2021 economic forecast: When will West Michigan rebound?

Grand Rapids

An aerial view of downtown Grand Rapids, Mich. (Spring 2020)

GRAND RAPIDS, Mich. (WOOD) — Most of West Michigan’s economy could rebuild to pre-pandemic levels by the time we celebrate 2022, but it will likely take longer for restaurants, bars, arts and entertainment venues, an economist says.

Professor Paul Isely, Ph.D., of Grand Valley State University’s Seidman College of Business, released his economic predictions Thursday. He said before any rebound can take place, we need to “rid fear of the virus,” which he says we may have a shot at by summer.

While 2020 was full of surprises, a good one came from the federal government.

“They really gave a ton of fiscal stimulus,” Isely said.

He said people had about twice the income they normally have sitting in their accounts at the end of the year. With all that money floating around, Isely said the risk of rising prices and interest rates heading into 2022 is high.


One sector relatively untouched by the pandemic is residential real estate. Isely said home sales have remained strong, even in Grand Rapids’ 49503 zip code.

“People weren’t fleeing downtown… they were buying in,” he said.

Real estate experts with Colliers International say the shift to working from home and a lack of events and amenities downtown may spur a “micro-migration” from Grand Rapids’ core, but any exodus from the growing city will likely be smaller than the national rate.


Manufacturing also picked up after the industry was allowed to restart. Isely said the industry is mostly out of the hole, with orders coming in as soon as the shutdown ended in May.

Colliers said e-commerce, trucking, cleaning and last-mile delivery companies have done well throughout the pandemic.

One exception is the furniture industry, which has slowed down even more. Isely said the decline in demand has a lot to do with uncertainty about what offices will look like in the coming years.

Scott Morgan with Colliers International said office vacancies in downtown Grand Rapids are below 10% right now, which is the best rate in recent history.

He said while the pandemic accelerated the work-from-home trend, a lot of business owners he works with value workplace culture and are “chomping at the bit” to reunite their workforce.

Colliers International says while nationally feared subleasing isn’t an issue in Grand Rapids so far, a couple national companies are taking a “wait-and-see” approach, extending their existing leases by a year instead of renewing for five years.

Morgan said a silver lining to the pandemic-prompted office shakeup is that businesses will likely back off creating a high-density offices without enough parking, elevators, restrooms or ventilation.

”I think a lot of this has put a hard stop to this ridiculousness and now I think it’s going to be more normal with people spaced out more,” he said.

Colliers expects those looking for office space will focus on lower density areas with spacious buildings that have updated air circulation systems.


Most of the Colliers team expects restaurants to rebound before offices do. However, Isely said it could take two to four years before the demand for bars, restaurants, arts and entertainment can make up for the losses during the pandemic.
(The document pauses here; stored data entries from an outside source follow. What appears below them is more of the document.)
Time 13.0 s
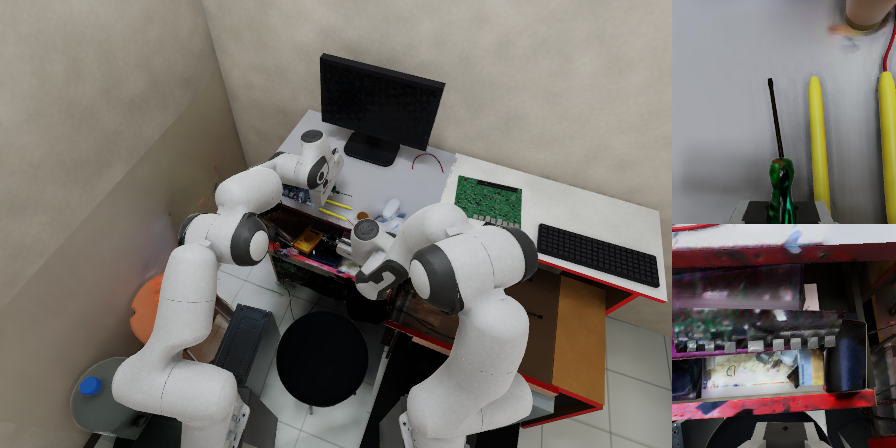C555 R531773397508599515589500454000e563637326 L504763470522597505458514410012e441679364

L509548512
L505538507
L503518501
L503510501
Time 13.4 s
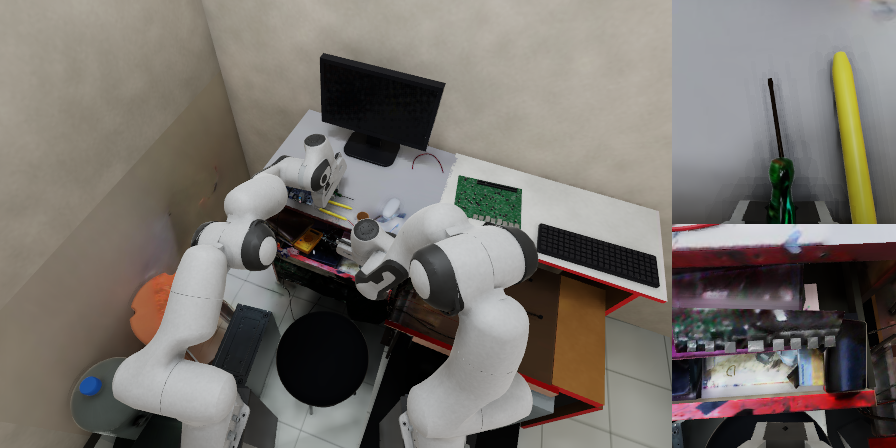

Chris Prins from Colliers said national chains seem to have figured out creative solutions for surviving but pivoting is hard for local businesses that don’t have a drive-thru.

“You’re not going to go to a fancy restaurant just to pick up a meal and take it home. You go for the ambiance,” he explained.

Prins thinks 15% to 20% of Grand Rapids restaurants could close, in part because of their dependency on downtown events.

“I don’t think we have enough residential (customers) downtown to support the retail in our city,” he said.

The shift to online shopping has also sped up, threatening demand for brick-and-mortar retail space.
In the third quarter, Grand Rapids’ retail vacancy rate was just below 5%. If businesses can’t get a break on rental rates or secure more funding, Colliers expects the rate of empty retail space to jump to 8% in the first or second quarter of this year.

Isely said businesses that can make it to this summer will have less competition and higher market margins.

“This boils down to that survival of the fittest,” he added.


When the Spanish flu pandemic ended, business boomed. Colliers is hoping history will repeat itself this year.

“We’re thinking that this summer is going to be a very robust tourism season (for the lakeshore),” said Drew Durham of Colliers.

While air travel is still down drastically, people from Illinois, Indiana and Ohio are finding their way to Michigan’s coast.

Isely expects a strong second half of the year and a good time for businesses to open before interest rates and prices rise.

“If you have the capital to do it, the means to do it, now is the time,” he said.

One challenge booming businesses will face is finding workers. Isely said unemployment is below 4% in Kent and Ottawa counties because an entire class of workers has left the market.

“Retirees say ‘I’m done. Why should I stay?’” he explained.

The workforce also shrank as shuttered day cares and virtual learning pushed more parents out of the job market and into stay-at-home caregivers.

Isely expects the nation to be down about 2 million workers by the end of this year. He anticipates it’ll take another year to fill the openings.